Zudem stellt sich die Frage, ob Art. 296 EGStGB zu einer Beschränkung der Anwendbarkeit des deutschen Strafrechts führen könnte, da dieser jedenfalls für § 86 Abs. 1 StGB in Bezug auf Zeitungen und Zeitschriften eine Einschränkung vorsieht. Danach ist § 86 Abs. 1 StGB nicht anzuwenden auf Zeitungen und Zeitschriften, die außerhalb des räumlichen Geltungsbereiches des EGStGB, also im Ausland, in ständiger, regelmäßiger Folge erscheinen und dort allgemein und öffentlich vertrieben werden.
Zweck der Regelung war der Zeitungsaustausch zwischen der früheren DDR und der BRD.257 Mag im Hinblick auf die Verbreitung noch eine analoge Anwendung der Voraussetzungen des allgemeinen und öffentlichen Vertriebs in Betracht kommen, gilt das nicht für eine Übertragung auf andere Straftatbestände. Denn der Vertrieb einer Schrift erfolgt allgemein, wenn „sie einem individuell nicht bestimmbaren Personenkreis zugänglich [ge]macht“ wird, und ist öffentlich, wenn „der Verkauf ‚in der Öffentlichkeit‘ geschieht“, also „im Straßenhandel, in Kiosken oder in öffentlich zugänglichen Buchhandlungen“.258 Die so hergestellte Öffentlichkeit kann durchaus noch als mit einer über das Internet hergestellten Öffentlichkeit vergleichbar betrachtet werden. Eine analoge Anwendung kann sich jedoch wenn überhaupt nur auf die Zeitungen und Zeitschriften und damit einen Ausschluss des § 86 Abs. 1 StGB für den Online-Bereich beziehen. Durch den alleinigen und ausdrücklichen Verweis auf § 86 Abs. 1 StGB macht der Gesetzgeber deutlich, dass Schriften unter den Voraussetzungen des Art. 296 EGStGB allein in Bezug auf diesen Straftatbestand privilegiert sein sollen, während andere strafbare Inhalte weiterhin vom deutschen Strafrecht erfasst werden sollen.259 Die Regelung ist als Ausnahmevorschrift eng auszulegen, weshalb eine analoge Erweiterung auf andere Straftatbestände ausscheidet.

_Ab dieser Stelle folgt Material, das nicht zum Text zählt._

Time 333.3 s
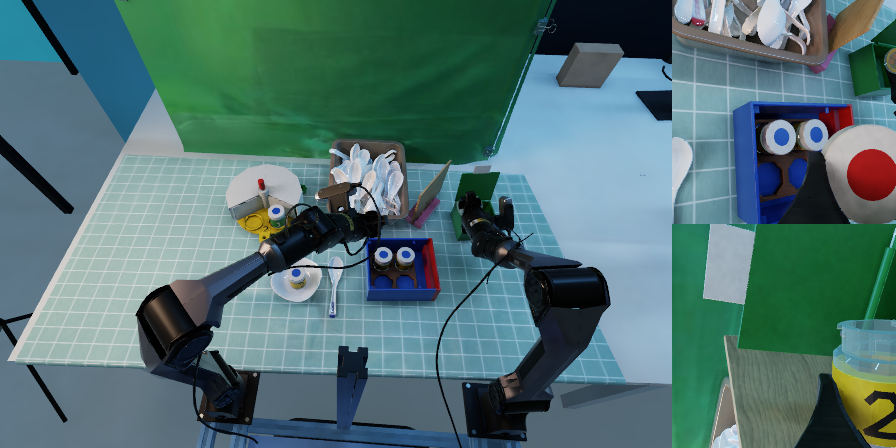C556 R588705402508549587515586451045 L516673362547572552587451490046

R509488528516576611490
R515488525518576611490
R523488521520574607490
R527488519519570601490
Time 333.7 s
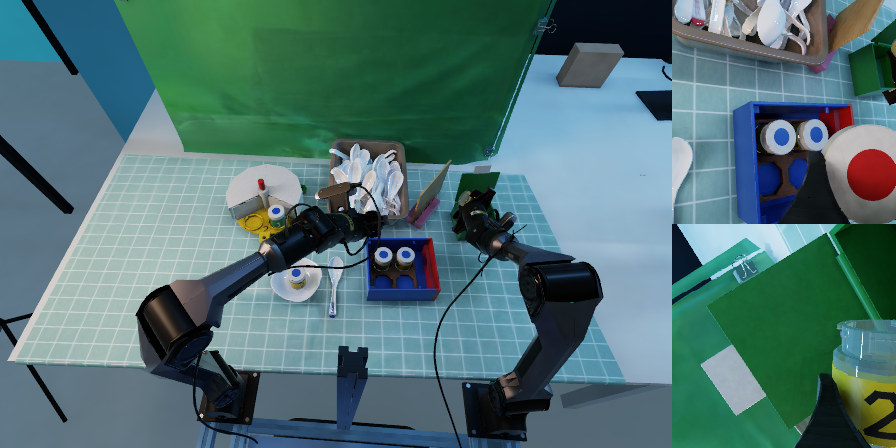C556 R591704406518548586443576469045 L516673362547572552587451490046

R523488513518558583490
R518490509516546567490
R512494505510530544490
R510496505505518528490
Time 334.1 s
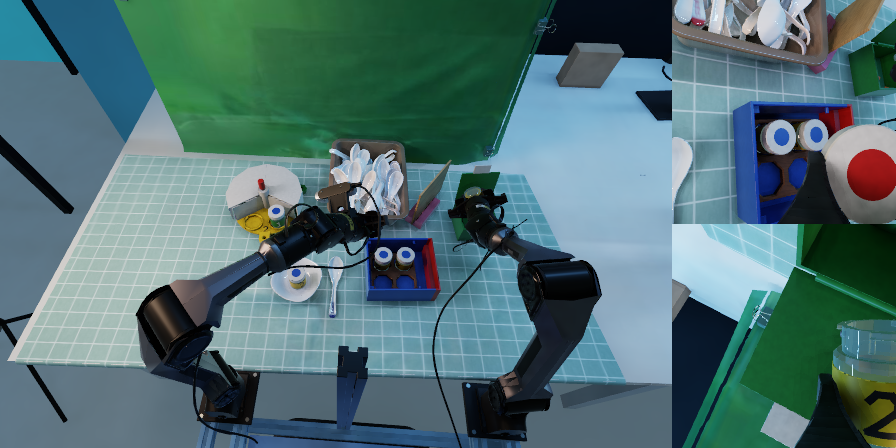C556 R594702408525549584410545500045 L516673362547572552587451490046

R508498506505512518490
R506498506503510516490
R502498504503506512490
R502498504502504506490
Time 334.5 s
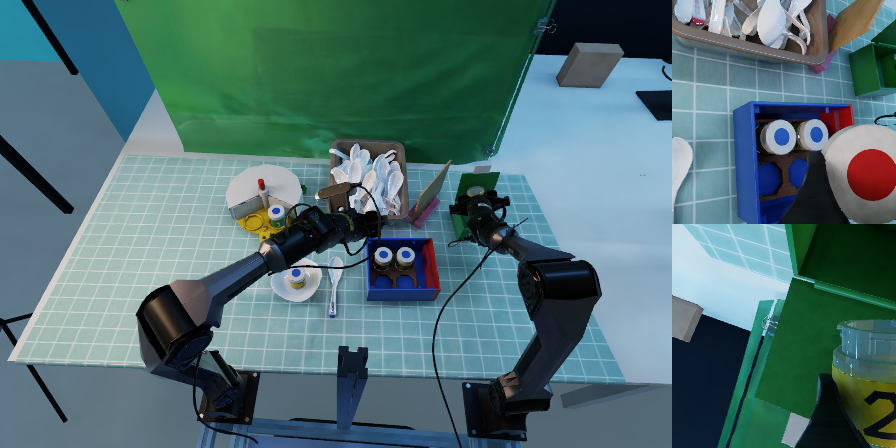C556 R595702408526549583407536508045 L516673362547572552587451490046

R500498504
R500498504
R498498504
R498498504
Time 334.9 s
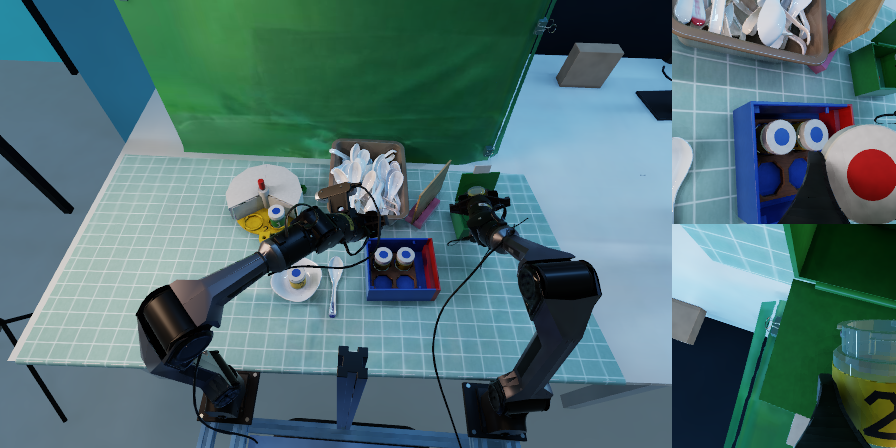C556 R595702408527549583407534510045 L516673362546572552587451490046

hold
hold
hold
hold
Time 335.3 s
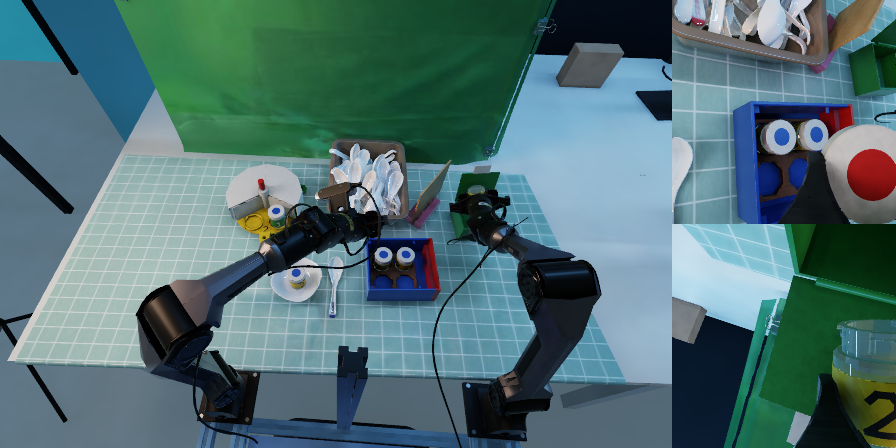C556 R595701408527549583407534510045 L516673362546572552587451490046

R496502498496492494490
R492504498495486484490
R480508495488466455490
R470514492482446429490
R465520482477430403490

Eine analoge Anwendung des Art. 296 EGStGB zur Begrenzung der Anwendbarkeit deutschen Strafrechts bei Internetsachverhalten und insbesondere der Verbreitung von Inhalten über soziale Netzwerke ist damit grundsätzlich abzulehnen.
ee. Hier vertretene Auffassung
Überzeugend ist allein der subjektive Ansatz zur Begründung eines besonderen Inlandsbezugs, sodass der Täter eine Wirkung seiner Tat im Inland wollen muss.260
Ein Rückgriff auf § 7 StGB ist abzulehnen, da der nötige Inlandsbezug damit zu eng würde. Denn über § 7 StGB würden grundsätzlich nur „deutsche Staatsbürger geschützt oder als Täter bestraft“.261
Zwar wird dem subjektiven Ansatz teilweise entgegengehalten, dass die Rechtsanwendungsvorschrift des § 9 StGB nicht zum gesetzlichen Tatbestand gehört und daher nicht vom Vorsatz umfasst sein muss.262 Jedoch wird dabei verkannt, dass § 9 Abs. 1 Var. 4 StGB für den Fall des Versuchs gerade auf die Vorstellung des Täters von dem Ort des Erfolgseintritts abstellt und damit für die Anwendung deutschen Strafrechts die subjektive Zielrichtung des Täters berücksichtigt.263 Insoweit kann auch nicht der Einwand überzeugen, dass es „eines umfangreichen Prozesses“ bedürfe, „um festzustellen, ob der Täter Auswirkungen auf das deutsche Staatsgebiet beabsichtigt hatte“, was im Widerspruch zur Einordnung der fehlenden Anwendbarkeit deutschen Strafrechts als Prozesshindernis stehe.264 Sofern der subjektive Ansatz damit abgelehnt wird, dass dieser die Anwendbarkeit des deutschen Strafrechts „zur Disposition des Einzelnen“ stellt,265 ist dem ebenfalls entgegenzuhalten, dass für den Versuch gerade auf die subjektiven Vorstellungen des Handelnden abgestellt wird. Aber auch sonst kommt es für eine Strafbarkeit wegen des nach § 15 StGB grundsätzlich erforderlichen Vorsatzes regelmäßig auf die Vorstellungen des Täters und Teilnehmers an.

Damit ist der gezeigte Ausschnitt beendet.